Tesla ha marcado un punto de quiebre en su historia reciente al retirar Autopilot como equipamiento estándar en los nuevos Model 3 y Model Y vendidos en Estados Unidos y Canadá. La decisión se da en medio de presiones judiciales, cuestionamientos regulatorios y un giro estratégico que prioriza suscripciones, software y el negocio del robotaxi.
El sistema Autopilot, presentado en 2014 como una avanzada asistencia a la conducción, deja de venir incluido de serie y se reduce el equipamiento base al control de crucero adaptativo. Funciones como el centrado automático en el carril pasan a formar parte exclusivamente del paquete Full Self-Driving (FSD) Supervised, disponible únicamente mediante suscripción mensual.
Tesla fijó el precio del FSD en 99 dólares al mes y confirmó que eliminará la opción de compra única de 8.000 dólares a partir del 14 de febrero de 2026, empujando a los usuarios a un modelo de ingresos recurrentes. Este cambio refuerza la visión de la compañía como una empresa centrada en inteligencia artificial y software, más que en la fabricación tradicional de vehículos.
El movimiento coincide con un escenario regulatorio tenso en California, donde el Departamento de Vehículos Motorizados (DMV) concluyó que el uso del término “Autopilot” podría resultar engañoso para los consumidores. La advertencia incluye la posibilidad de suspender la licencia de venta de Tesla por 30 días si no se ajusta el lenguaje comercial.
Tesla redefine su negocio: menos autos, más software

Mientras California endurece su postura, Tesla utiliza Austin, Texas, como vitrina tecnológica.
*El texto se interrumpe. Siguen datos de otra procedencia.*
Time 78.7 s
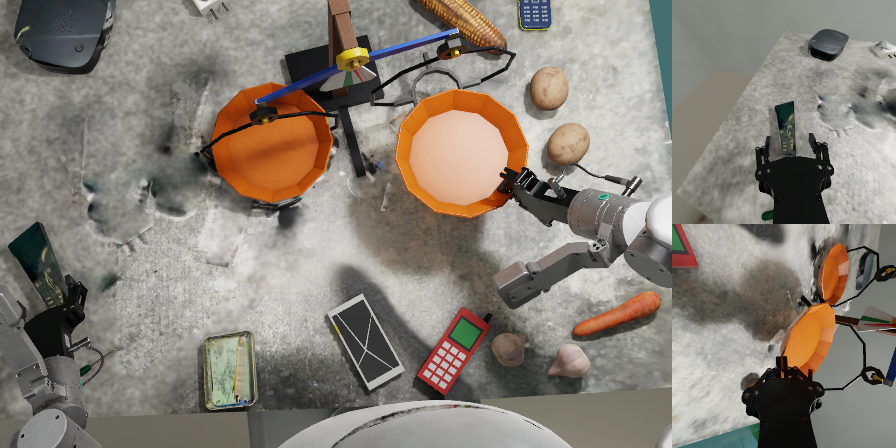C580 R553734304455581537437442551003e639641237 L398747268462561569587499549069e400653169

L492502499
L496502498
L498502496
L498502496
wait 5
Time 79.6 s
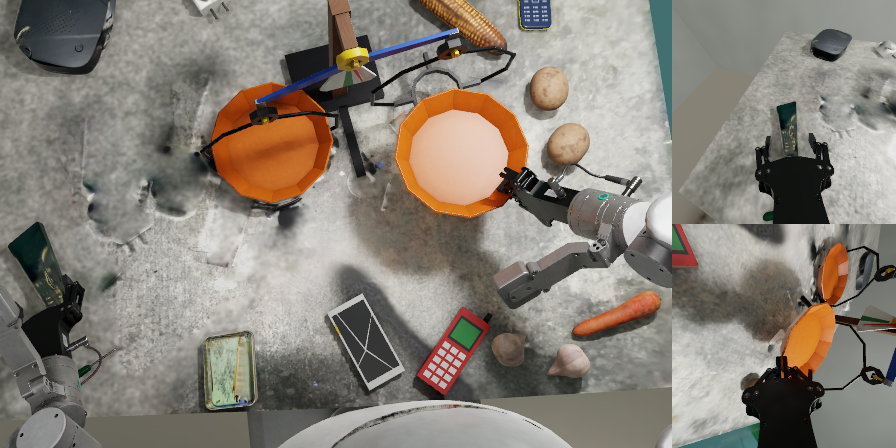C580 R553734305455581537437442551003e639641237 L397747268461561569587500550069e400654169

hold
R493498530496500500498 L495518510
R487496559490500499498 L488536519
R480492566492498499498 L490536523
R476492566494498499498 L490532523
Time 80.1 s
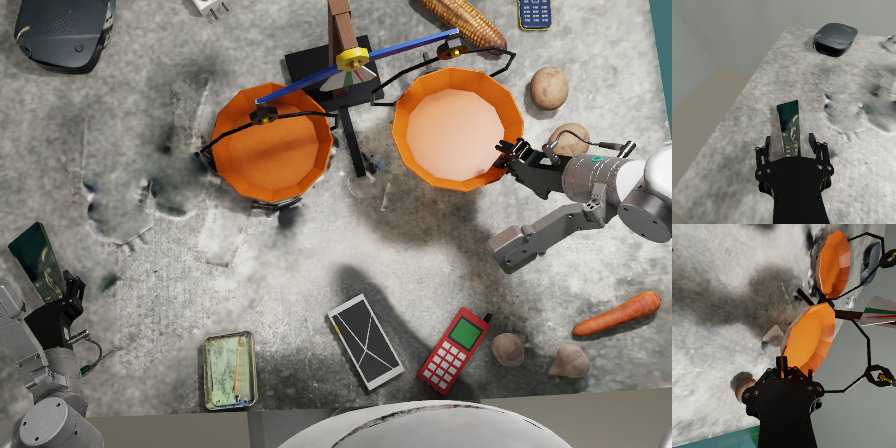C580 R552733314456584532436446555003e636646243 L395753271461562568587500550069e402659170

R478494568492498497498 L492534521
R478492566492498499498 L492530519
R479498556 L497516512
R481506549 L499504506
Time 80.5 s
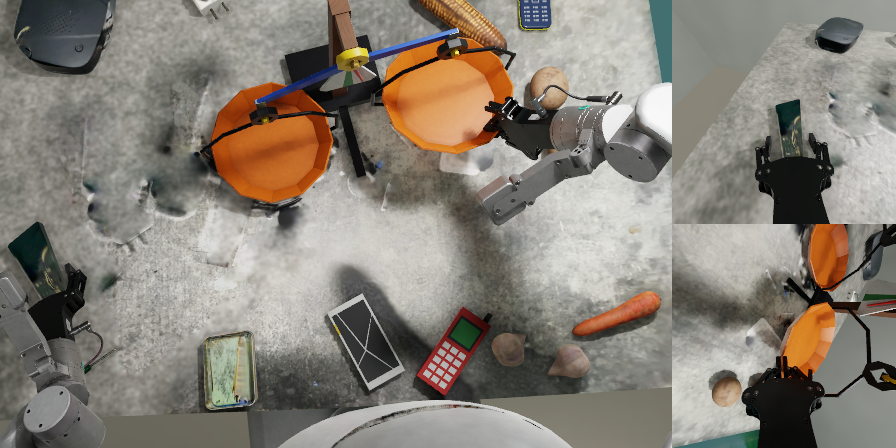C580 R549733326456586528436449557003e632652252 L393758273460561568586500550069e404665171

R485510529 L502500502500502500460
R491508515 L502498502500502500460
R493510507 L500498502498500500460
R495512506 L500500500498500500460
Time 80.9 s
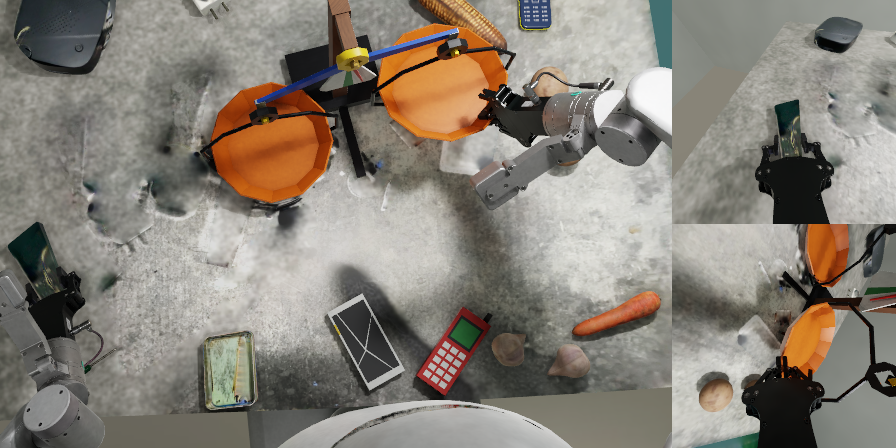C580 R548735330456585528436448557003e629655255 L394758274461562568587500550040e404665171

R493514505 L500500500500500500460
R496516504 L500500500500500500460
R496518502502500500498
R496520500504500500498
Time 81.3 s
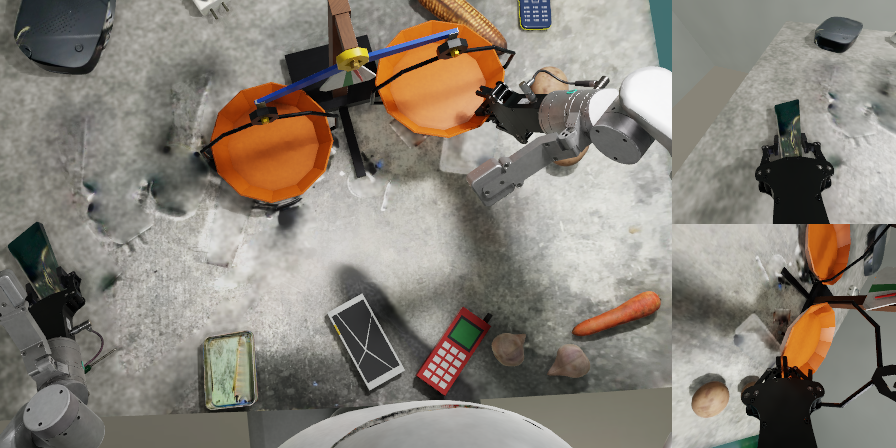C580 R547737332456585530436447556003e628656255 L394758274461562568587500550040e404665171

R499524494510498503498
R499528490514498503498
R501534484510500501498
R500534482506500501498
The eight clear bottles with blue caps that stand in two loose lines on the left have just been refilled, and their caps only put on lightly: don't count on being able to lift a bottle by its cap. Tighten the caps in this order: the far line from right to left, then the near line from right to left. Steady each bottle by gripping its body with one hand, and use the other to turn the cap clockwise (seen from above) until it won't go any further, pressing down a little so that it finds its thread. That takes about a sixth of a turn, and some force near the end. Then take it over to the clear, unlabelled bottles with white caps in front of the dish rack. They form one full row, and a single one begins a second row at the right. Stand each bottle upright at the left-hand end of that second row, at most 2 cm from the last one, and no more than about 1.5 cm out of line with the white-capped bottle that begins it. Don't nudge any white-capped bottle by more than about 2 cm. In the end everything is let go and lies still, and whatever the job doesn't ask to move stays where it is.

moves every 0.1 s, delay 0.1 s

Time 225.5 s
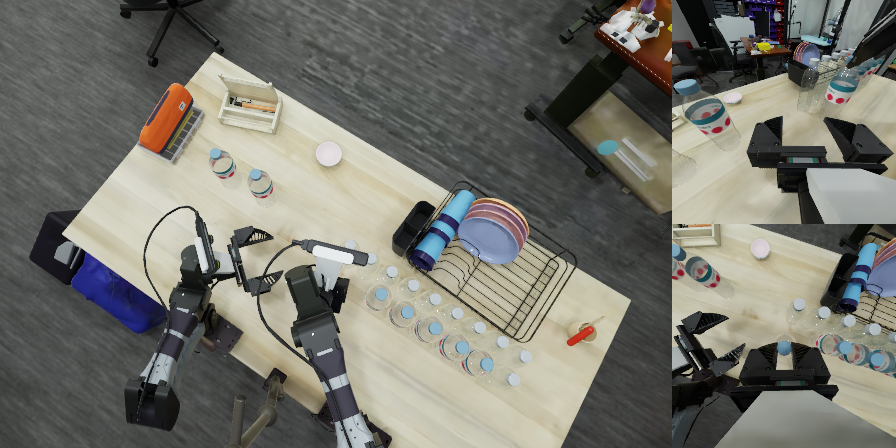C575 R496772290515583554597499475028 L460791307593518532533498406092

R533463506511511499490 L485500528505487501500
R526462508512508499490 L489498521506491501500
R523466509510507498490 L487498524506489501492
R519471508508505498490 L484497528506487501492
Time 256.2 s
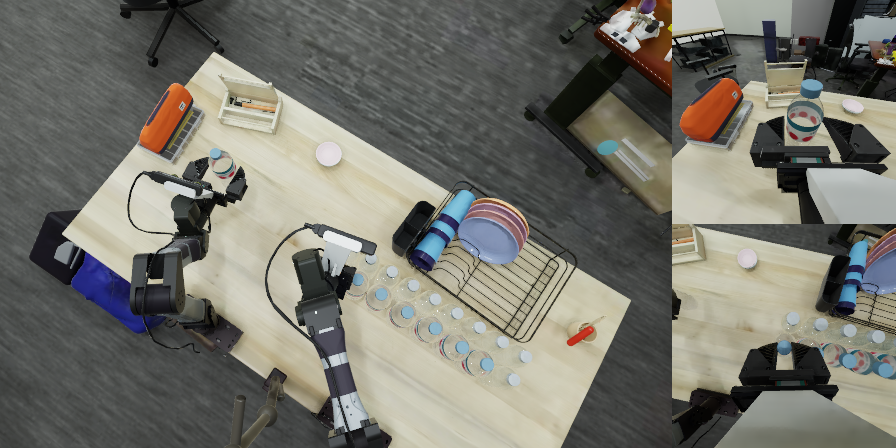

Allí avanza con pruebas de su servicio de robotaxi, operando vehículos sin conductor humano a bordo, aunque bajo supervisión remota. El contraste refuerza la narrativa de la compañía: menos promesas polémicas y más foco en monetizar su ecosistema digital.
La eliminación de Autopilot como estándar no solo redefine la experiencia de compra; sino que confirma una transición profunda en el modelo de negocio de Tesla; donde la suscripción sustituye a la promesa y el robotaxi se posiciona como el próximo gran salto.